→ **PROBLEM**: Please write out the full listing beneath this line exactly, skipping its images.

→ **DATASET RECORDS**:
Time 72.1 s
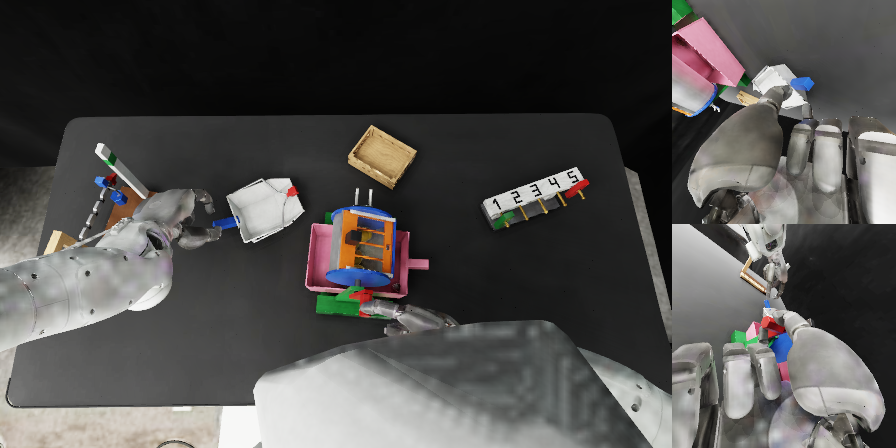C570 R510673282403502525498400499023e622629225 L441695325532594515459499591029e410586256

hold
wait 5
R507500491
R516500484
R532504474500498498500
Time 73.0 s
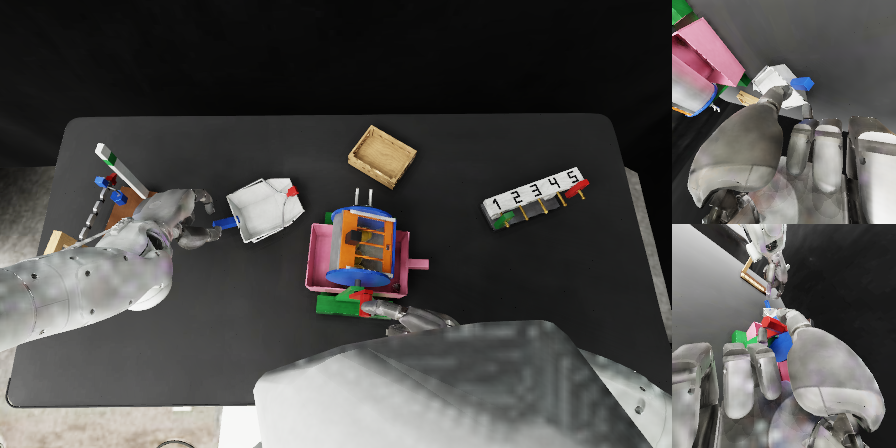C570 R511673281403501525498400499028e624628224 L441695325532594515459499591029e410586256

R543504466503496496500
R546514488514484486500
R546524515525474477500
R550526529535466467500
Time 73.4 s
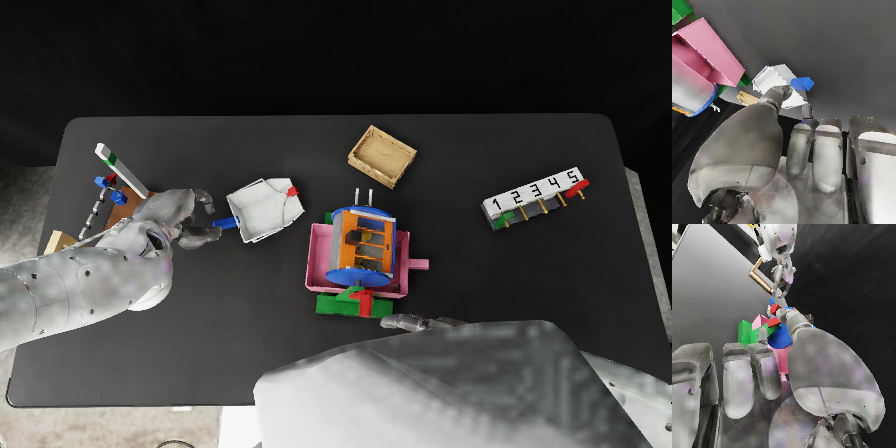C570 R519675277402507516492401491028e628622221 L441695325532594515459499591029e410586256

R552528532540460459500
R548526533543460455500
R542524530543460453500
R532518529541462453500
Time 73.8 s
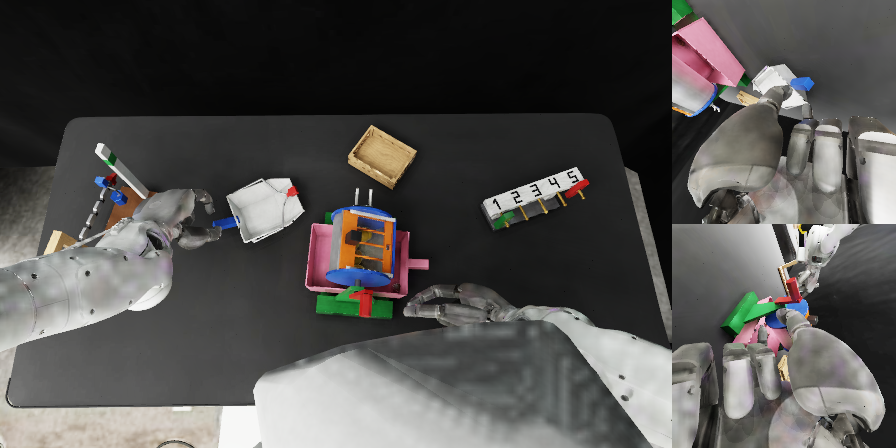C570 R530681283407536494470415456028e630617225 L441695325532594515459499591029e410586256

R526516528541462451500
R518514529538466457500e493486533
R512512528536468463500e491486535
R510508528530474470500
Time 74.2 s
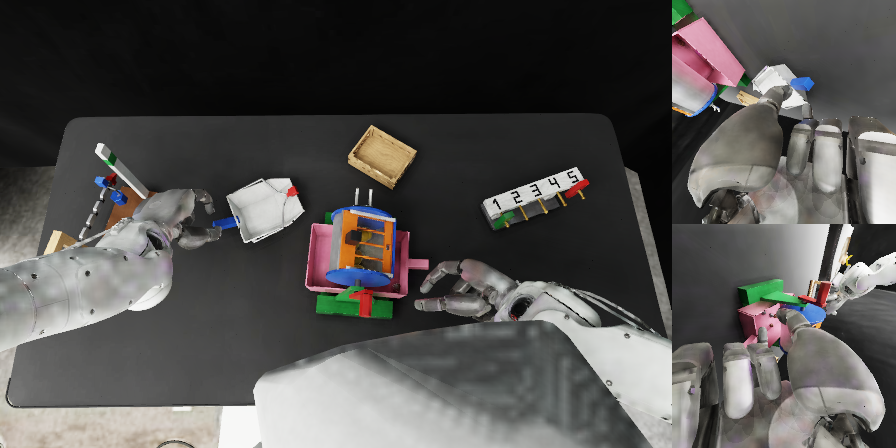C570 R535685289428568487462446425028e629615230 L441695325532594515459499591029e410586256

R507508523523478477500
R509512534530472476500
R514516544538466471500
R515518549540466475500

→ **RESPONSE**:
Time 72.1 s
C570 R510673282403502525498400499023e622629225 L441695325532594515459499591029e410586256

hold
wait 5
R507500491
R516500484
R532504474500498498500
Time 73.0 s
C570 R511673281403501525498400499028e624628224 L441695325532594515459499591029e410586256

R543504466503496496500
R546514488514484486500
R546524515525474477500
R550526529535466467500
Time 73.4 s
C570 R519675277402507516492401491028e628622221 L441695325532594515459499591029e410586256

R552528532540460459500
R548526533543460455500
R542524530543460453500
R532518529541462453500
Time 73.8 s
C570 R530681283407536494470415456028e630617225 L441695325532594515459499591029e410586256

R526516528541462451500
R518514529538466457500e493486533
R512512528536468463500e491486535
R510508528530474470500
Time 74.2 s
C570 R535685289428568487462446425028e629615230 L441695325532594515459499591029e410586256

R507508523523478477500
R509512534530472476500
R514516544538466471500
R515518549540466475500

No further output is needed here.